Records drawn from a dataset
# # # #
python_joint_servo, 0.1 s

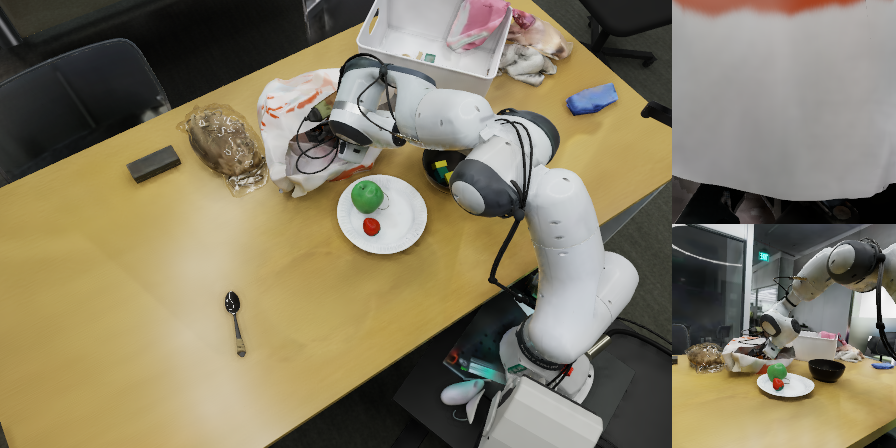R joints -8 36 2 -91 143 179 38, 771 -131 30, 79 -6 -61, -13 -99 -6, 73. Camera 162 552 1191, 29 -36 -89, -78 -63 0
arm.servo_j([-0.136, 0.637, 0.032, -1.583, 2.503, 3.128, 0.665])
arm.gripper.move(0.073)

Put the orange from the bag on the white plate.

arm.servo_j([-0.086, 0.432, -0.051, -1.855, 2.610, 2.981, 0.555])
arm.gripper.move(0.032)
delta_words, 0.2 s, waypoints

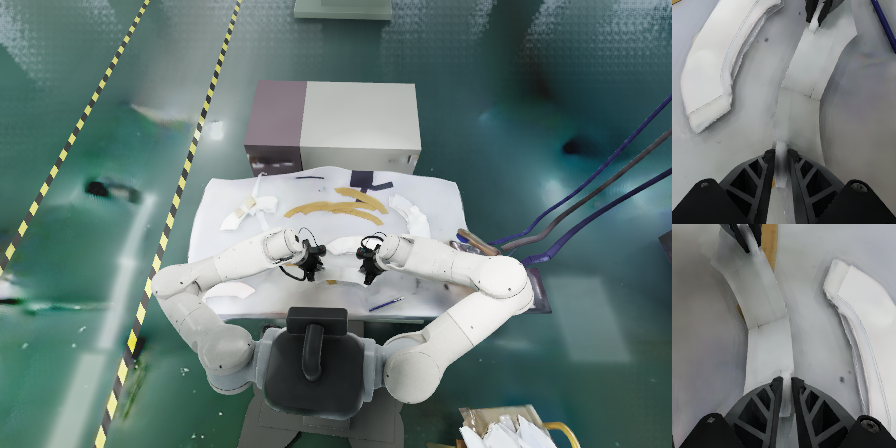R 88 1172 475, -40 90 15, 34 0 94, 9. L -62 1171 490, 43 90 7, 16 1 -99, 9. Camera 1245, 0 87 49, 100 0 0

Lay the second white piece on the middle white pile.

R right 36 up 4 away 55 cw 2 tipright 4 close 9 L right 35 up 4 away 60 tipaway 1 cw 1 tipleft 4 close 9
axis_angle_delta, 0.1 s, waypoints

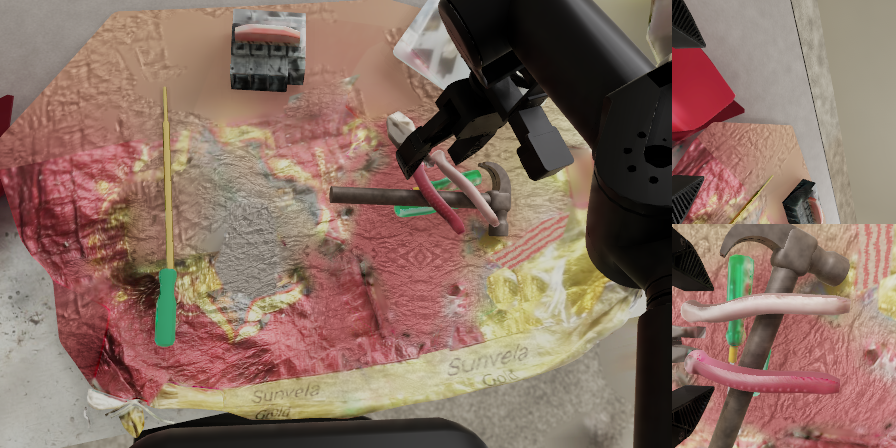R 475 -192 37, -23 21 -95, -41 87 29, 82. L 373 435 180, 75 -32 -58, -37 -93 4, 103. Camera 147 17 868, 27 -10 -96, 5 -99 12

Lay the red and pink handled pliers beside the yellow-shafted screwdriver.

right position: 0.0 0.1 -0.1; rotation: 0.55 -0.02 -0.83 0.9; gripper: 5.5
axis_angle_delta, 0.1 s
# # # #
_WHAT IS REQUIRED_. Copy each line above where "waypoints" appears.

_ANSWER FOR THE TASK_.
delta_words, 0.2 s, waypoints
axis_angle_delta, 0.1 s, waypoints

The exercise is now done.